Namun, penguatan pasar tersebut belum mampu mengangkat kinerja saham PT Rans Entertainment Indonesia Tbk (RANS) yang justru mengalami koreksi tajam. Saham perusahaan yang dikendalikan Raffi Ahmad dan Nagita Slavina itu ditutup melemah 10,53% ke level Rp204 per saham.
Meskipun demikian, saham RANS masih menarik untuk dilirik, terutama bagi mereka yang ingin melakukan scalping. Saham ini masih berada dalam fase price discovery pasca IPO, sehingga memiliki volatilitas yang tinggi dan pergerakan harga yang cepat.
Strategi yang bisa digunakan oleh pelaku (trader) adalah memperhatikan buying average saham, yaitu cara pembelian saham yang sama selama beberapa kali pada harga yang berbeda, lalu menghitung rata-rata pembeliannya (average price). Strategi ini digunakan dengan tujuan untuk mengurangi risiko dan meningkatkan keuntungan.
Dalam beberapa hari awal perdagangan, saham RANS telah menunjukkan volatilitas yang tinggi, dengan pergerakan harga yang cepat. Hal ini membuat saham ini menjadi salah satu pilihan yang menarik bagi mereka yang ingin melakukan scalping.
Namun, perlu diingat bahwa scalping memiliki risiko yang tinggi, terutama jika tidak dilakukan dengan strategi yang tepat. Oleh karena itu, penting untuk memahami kondisi pasar dan melakukan analisis yang cermat sebelum melakukan transaksi.
Di tengah penguatan IHSG, saham RANS menjadi salah satu emiten dengan tekanan jual terbesar.

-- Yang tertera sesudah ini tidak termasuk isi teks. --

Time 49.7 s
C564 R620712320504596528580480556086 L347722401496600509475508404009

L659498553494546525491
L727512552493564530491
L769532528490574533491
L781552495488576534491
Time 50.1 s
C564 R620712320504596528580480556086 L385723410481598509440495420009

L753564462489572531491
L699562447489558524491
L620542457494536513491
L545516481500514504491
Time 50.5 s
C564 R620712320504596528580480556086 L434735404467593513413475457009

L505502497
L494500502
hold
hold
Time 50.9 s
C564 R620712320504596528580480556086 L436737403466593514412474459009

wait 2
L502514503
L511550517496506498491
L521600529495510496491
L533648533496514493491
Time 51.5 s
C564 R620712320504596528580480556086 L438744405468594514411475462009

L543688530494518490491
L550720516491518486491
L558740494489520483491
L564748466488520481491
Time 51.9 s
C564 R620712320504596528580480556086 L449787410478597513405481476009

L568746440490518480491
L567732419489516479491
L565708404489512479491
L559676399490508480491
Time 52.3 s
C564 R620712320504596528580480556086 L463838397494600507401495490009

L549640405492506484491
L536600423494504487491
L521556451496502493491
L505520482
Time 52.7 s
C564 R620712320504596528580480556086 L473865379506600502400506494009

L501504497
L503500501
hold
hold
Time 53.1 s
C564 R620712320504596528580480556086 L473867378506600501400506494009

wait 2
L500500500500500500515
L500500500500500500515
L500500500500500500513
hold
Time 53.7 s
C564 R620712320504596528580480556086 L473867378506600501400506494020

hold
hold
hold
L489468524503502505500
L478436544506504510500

Namun, aktivitas perdagangan saham RANS tetap sangat tinggi, dengan nilai transaksi mencapai sekitar Rp820,6 miliar.
IHSG bergerak fluktuatif di rentang support 5.898,15 hingga menyentuh resistance tertinggi pada penutupan di 6.037,84. Pagi harinya, IHSG dibuka di level 5.934,72, menguat tipis dari penutupan akhir pekan lalu di posisi 5.924,36.
Secara sektoral, mayoritas indeks sektor saham kompak menghijau. Kenaikan tertinggi dipimpin oleh sektor barang baku yang melonjak 2,96 persen, disusul sektor energi naik 2,66 persen, dan sektor perindustrian melesat 2,44 persen.
Sebaliknya, hanya ada dua sektor yang terjebak di zona merah, yakni sektor kesehatan yang melemah 0,26 persen dan sektor primer (konsumer primer) yang turun tipis 0,05 persen.
Kesimpulan, saham RANS menjadi sorotan di tengah penguatan IHSG. Meskipun mengalami koreksi tajam, saham ini masih menarik untuk dilirik, terutama bagi mereka yang ingin melakukan scalping. Namun, perlu diingat bahwa scalping memiliki risiko yang tinggi, terutama jika tidak dilakukan dengan strategi yang tepat.